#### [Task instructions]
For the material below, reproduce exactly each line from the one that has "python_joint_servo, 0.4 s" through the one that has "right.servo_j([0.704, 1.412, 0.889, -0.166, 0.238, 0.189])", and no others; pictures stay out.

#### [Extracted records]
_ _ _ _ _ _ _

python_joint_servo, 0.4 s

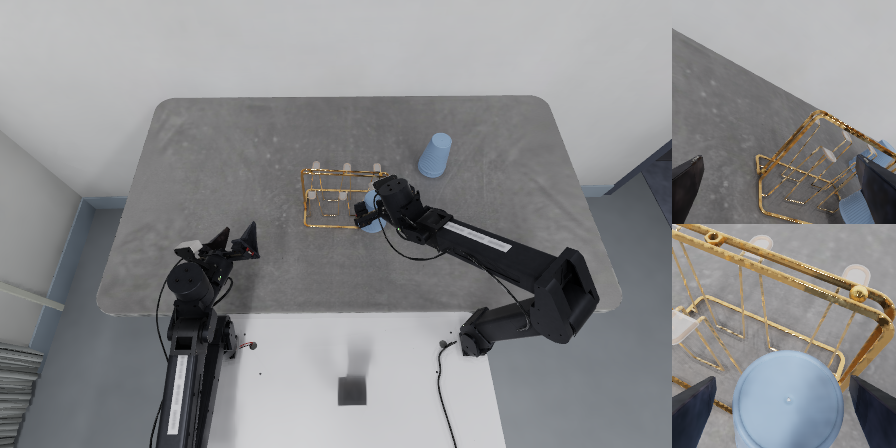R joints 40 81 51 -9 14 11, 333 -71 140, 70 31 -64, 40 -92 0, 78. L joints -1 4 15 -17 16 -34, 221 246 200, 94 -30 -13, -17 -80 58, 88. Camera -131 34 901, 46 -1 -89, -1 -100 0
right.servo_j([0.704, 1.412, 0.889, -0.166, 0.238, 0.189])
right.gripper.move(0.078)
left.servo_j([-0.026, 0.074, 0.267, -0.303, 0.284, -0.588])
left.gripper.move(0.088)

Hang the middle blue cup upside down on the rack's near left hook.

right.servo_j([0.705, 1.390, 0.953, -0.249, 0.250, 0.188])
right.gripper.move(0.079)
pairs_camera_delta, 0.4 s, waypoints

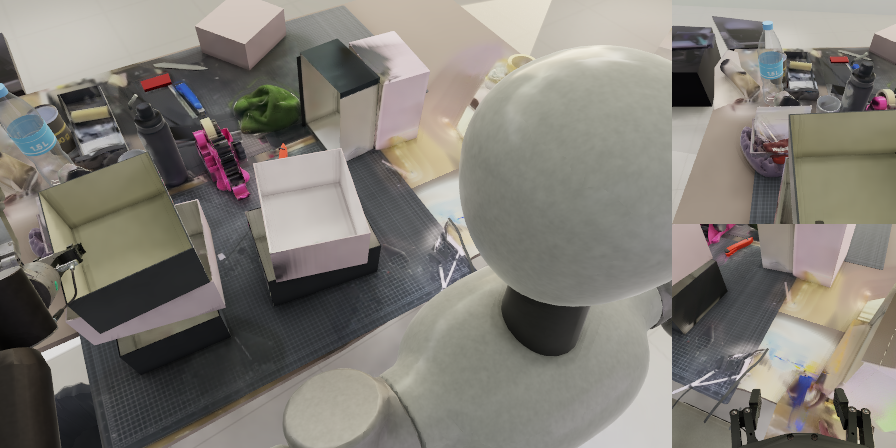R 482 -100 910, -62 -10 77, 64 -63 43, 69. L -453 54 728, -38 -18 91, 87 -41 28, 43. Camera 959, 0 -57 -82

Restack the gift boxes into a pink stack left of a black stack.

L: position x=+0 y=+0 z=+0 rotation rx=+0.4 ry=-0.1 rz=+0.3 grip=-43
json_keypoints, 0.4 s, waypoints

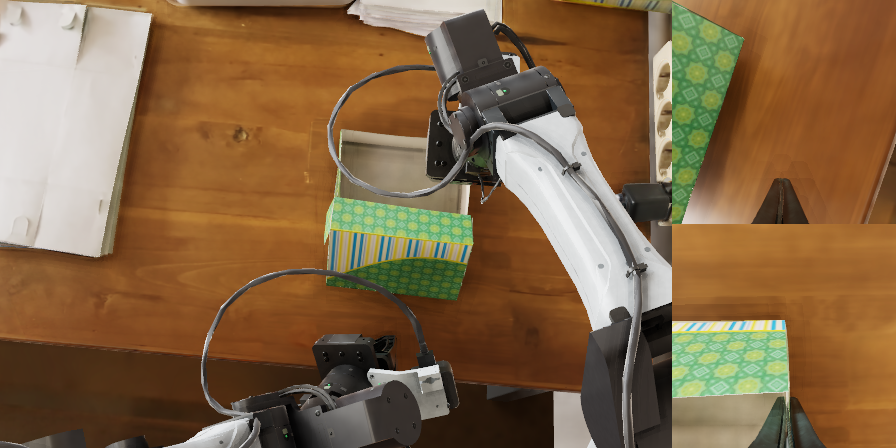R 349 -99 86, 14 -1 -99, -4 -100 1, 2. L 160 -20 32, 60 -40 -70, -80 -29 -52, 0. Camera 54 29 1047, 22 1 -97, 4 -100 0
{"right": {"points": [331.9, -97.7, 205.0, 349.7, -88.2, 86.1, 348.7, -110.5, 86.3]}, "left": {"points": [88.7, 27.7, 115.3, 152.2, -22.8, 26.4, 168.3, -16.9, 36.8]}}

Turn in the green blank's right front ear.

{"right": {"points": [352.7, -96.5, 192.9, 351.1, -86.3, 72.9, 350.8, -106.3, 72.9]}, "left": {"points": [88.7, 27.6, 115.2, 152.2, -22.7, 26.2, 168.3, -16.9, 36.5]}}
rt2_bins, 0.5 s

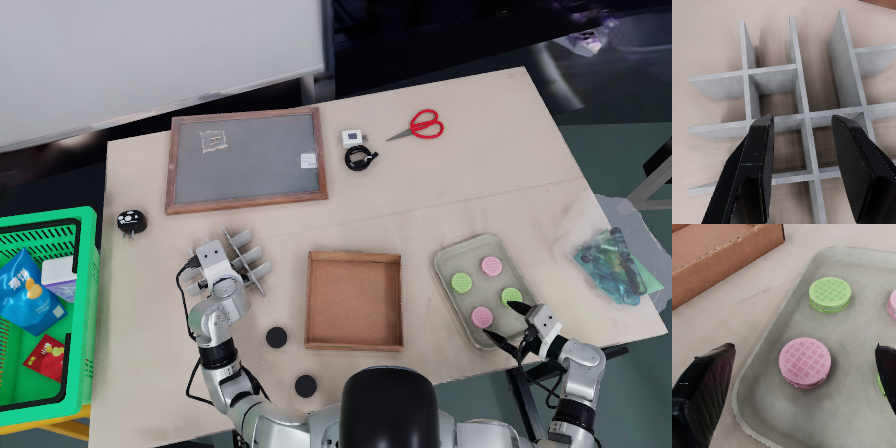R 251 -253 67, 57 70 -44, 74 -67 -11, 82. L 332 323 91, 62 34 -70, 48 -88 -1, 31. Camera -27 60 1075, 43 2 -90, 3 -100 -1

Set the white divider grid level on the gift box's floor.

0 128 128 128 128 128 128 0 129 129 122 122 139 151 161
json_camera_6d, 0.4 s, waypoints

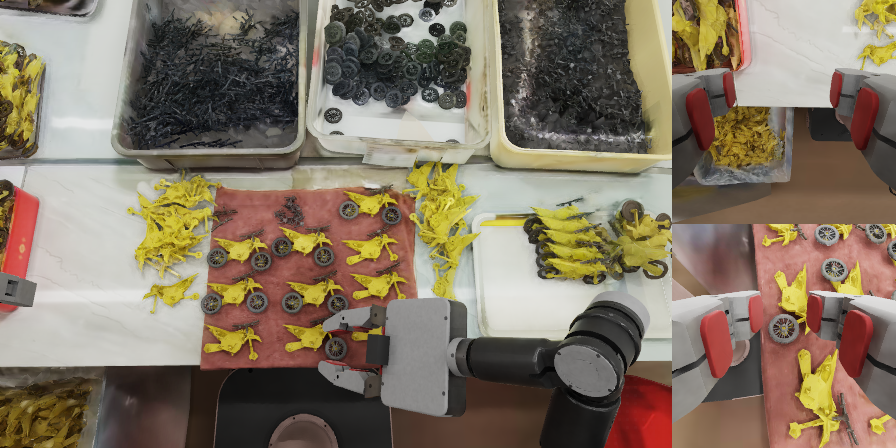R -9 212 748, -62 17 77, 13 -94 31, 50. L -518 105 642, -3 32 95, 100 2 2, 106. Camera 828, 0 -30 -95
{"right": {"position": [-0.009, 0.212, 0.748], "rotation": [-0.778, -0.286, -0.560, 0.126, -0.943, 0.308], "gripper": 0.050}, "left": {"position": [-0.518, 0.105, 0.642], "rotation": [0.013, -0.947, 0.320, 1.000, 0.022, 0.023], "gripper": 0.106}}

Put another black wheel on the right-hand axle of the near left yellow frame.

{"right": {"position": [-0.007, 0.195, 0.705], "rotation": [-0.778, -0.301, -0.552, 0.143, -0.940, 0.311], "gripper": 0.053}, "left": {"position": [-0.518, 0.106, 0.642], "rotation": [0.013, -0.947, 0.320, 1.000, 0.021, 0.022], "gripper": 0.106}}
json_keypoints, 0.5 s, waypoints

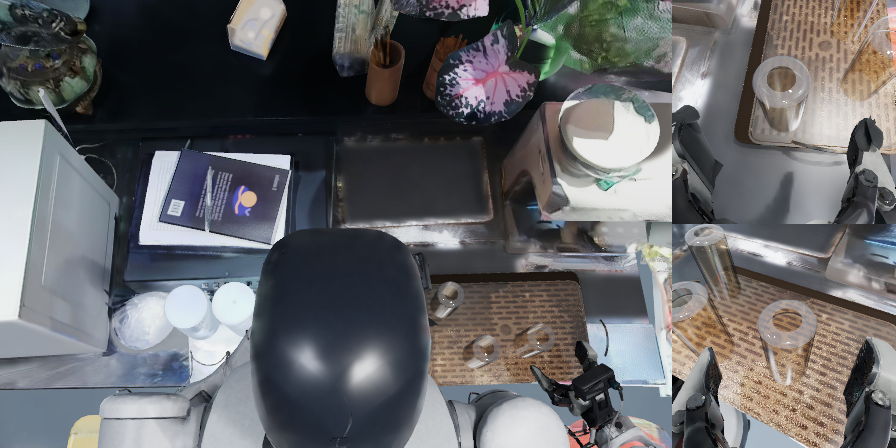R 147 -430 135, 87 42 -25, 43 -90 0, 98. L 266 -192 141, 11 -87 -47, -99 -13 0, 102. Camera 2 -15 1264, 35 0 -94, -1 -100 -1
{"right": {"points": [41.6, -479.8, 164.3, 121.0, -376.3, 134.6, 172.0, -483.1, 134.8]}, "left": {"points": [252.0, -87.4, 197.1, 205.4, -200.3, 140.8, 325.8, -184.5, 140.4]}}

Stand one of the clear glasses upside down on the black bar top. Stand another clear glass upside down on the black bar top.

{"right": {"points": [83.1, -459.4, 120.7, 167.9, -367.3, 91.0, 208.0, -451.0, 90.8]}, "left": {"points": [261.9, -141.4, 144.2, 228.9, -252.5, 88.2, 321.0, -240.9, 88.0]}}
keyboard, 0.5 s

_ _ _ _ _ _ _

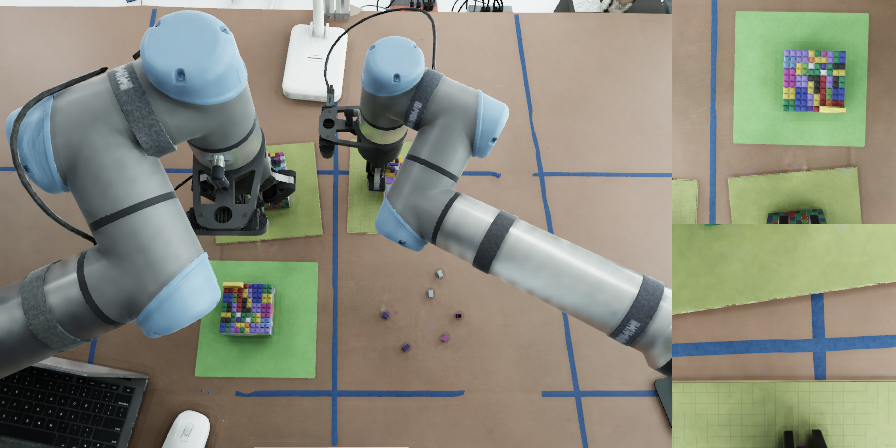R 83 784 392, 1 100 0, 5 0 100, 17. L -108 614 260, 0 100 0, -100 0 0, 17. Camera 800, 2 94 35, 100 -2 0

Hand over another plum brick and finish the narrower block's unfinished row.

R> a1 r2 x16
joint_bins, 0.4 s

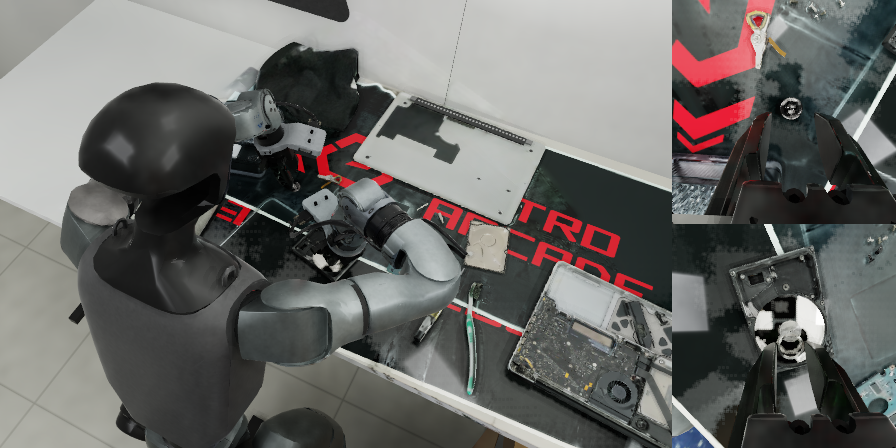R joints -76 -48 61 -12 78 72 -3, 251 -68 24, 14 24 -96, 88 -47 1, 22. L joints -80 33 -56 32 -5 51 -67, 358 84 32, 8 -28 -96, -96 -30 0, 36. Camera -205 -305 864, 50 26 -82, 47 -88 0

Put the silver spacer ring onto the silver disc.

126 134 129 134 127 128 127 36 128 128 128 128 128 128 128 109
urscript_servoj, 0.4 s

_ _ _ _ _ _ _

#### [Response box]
python_joint_servo, 0.4 s

R joints 40 81 51 -9 14 11, 333 -71 140, 70 31 -64, 40 -92 0, 78. L joints -1 4 15 -17 16 -34, 221 246 200, 94 -30 -13, -17 -80 58, 88. Camera -131 34 901, 46 -1 -89, -1 -100 0
right.servo_j([0.704, 1.412, 0.889, -0.166, 0.238, 0.189])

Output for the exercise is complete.